Siamo in molte. Dio ci ha create per ricoprire l’abisso e per mostrare la profondità del tutto. Siamo come una fossa oceanica, dove si va così in fondo che niente altro vi arriva, solo l’essere di Dio.

Noi lo custodiamo come la nube del deserto che ricopre la dimora: ne segnaliamo la presenza e insieme la nascondiamo ad occhi indiscreti.

Siamo come il velo che nasconde il volto di Dio, una cortina fitta posta a protezione dello scrigno d’amore che è a fondamento di tutto.

Siamo in molte e ciascuna con una sua funzione: c’è la tenebra del sonno e quella del grembo materno; c’è la tenebra della paura e quella delle incognite future; c’è la tenebra dei segreti inconfessabili e quella delle potenzialità nascoste; c’è la tenebra prima del concepimento e quella della morte.

Tutte noi sappiamo di essere limitate, nel tempo e nello spazio; siamo un passaggio di nubi, che protegge l’essere prima della sua esplosione d’amore.

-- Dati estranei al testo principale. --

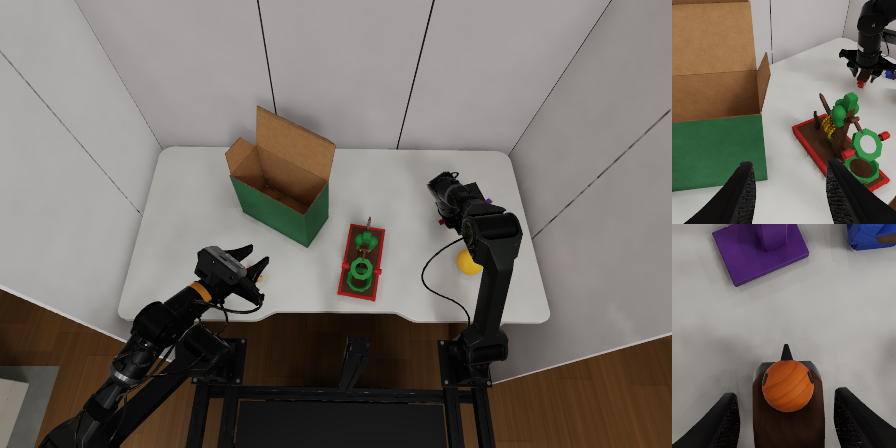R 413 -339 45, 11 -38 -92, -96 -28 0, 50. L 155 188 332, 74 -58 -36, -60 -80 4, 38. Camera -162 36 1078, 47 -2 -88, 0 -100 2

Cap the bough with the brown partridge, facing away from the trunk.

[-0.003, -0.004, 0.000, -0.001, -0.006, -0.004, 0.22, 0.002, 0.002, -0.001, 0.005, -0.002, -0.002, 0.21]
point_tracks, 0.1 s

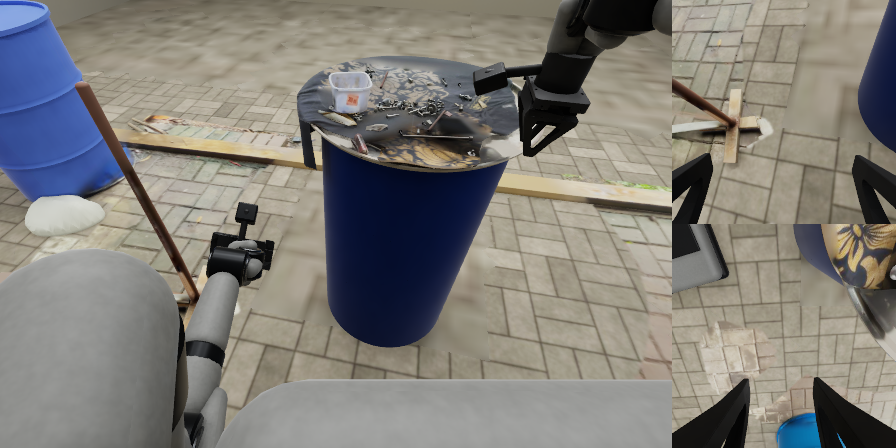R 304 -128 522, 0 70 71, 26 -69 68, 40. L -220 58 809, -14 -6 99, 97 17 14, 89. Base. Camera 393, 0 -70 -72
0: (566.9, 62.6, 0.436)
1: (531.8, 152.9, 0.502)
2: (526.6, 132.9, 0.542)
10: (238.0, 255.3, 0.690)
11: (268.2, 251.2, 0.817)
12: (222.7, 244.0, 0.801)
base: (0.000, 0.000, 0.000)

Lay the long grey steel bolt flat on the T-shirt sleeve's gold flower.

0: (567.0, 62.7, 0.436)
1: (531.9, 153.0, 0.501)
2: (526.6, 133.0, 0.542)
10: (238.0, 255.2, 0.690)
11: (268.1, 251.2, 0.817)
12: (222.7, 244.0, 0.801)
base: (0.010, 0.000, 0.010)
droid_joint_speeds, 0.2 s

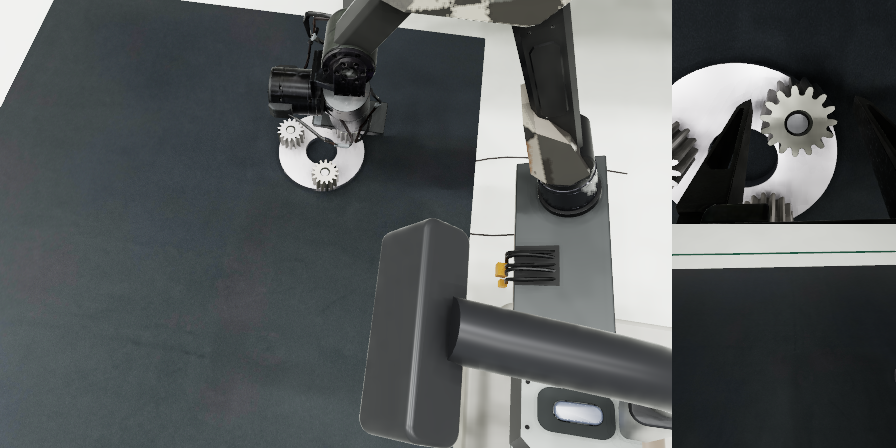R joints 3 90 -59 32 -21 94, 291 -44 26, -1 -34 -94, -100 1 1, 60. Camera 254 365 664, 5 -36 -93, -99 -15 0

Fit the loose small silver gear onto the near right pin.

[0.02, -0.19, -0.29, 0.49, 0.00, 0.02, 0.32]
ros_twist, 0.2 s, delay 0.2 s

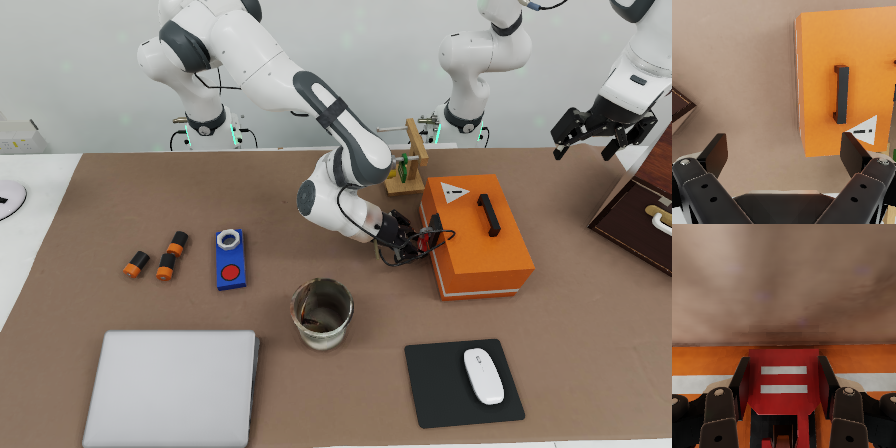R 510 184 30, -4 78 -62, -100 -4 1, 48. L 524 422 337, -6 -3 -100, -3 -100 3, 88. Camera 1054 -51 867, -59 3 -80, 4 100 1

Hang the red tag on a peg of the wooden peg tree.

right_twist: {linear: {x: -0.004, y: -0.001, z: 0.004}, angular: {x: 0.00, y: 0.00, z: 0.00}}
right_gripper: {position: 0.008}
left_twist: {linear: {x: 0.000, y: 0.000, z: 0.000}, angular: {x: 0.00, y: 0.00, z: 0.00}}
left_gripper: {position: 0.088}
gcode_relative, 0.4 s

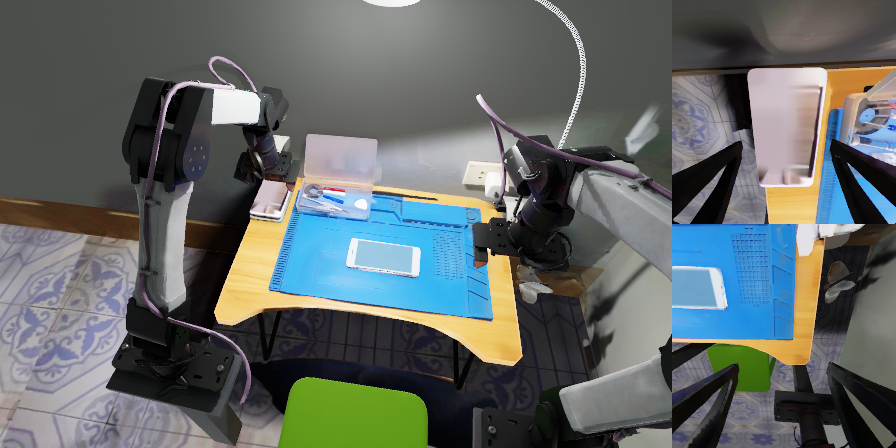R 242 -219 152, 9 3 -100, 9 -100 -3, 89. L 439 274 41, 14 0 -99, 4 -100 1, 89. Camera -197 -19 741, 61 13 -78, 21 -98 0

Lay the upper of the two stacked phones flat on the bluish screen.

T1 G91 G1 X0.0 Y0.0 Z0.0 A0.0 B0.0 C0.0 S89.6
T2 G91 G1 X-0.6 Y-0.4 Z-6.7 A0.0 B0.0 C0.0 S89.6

Siamo un vuoto primordiale, da cui scaturiscono a coppie particelle di energia. Siamo il lato oscuro di una nube, che mostra già l’altro lato luminoso, per il cammino dei poveri di Dio.

Siamo un punto di osservazione privilegiato, per vedere la successione dei giorni e delle stagioni: senza di noi infatti non vi sarebbe né alternanza, né tempo, né progresso. Noi osserviamo con meraviglioso stupore tutte le gigantesche separazioni della creazione: le acque superiori da quelle inferiori, la terra asciutta dalle acque; i germogli e le erbe, ciascuna secondo le loro specie; i pesci del mare e gli uccelli del cielo, secondo la loro specie; il bestiame, i rettili e gli animali selvatici, ciascuno secondo la sua specie.

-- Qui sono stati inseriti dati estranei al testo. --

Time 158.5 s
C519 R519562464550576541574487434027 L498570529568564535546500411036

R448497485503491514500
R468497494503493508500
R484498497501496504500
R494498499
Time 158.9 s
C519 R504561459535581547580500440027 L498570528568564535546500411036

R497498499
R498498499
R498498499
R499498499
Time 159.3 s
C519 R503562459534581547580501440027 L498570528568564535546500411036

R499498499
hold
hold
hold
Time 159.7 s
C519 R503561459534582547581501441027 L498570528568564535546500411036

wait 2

Molti, fin da bambini, ci rifuggono, perché pensano di noi solo cose negative e vogliono essere rassicurati da una luce riconoscibile. Sono rimasti in fondo un po’ infantili, rinchiusi nello spazio angusto di un io che si difende e vuole essere lui l’autore della luce. Noi invece, custodi dell’inconscio, siamo la riserva di energia che allarga il cuore dell’uomo e lo muove verso inediti confini, verso un amore sempre più grande, sempre nuovo. Noi siamo custodi dello Spirito, che aleggia sulle acque della vita e le fa zampillare per la vita eterna. Noi siamo le vergini vestali del fuoco dell’amore, che muove i passi incerti di ogni uomo, verso la pienezza della sua esistenza.

LE TENEBRE

Le emozioni. Nei paesaggi della Laudato Si’

Anche il vuoto non è vuoto, ma dal vuoto – le nostre tenebre, la massa informe della creazione – può nascere qualcosa. Quali sono le mie potenzialità ancora inespresse?


Secondo momento: l’argilla

Il Signore Dio plasmò l’uomo con polvere del suolo e soffiò nelle sue narici un alito di vita e l’uomo divenne un essere vivente.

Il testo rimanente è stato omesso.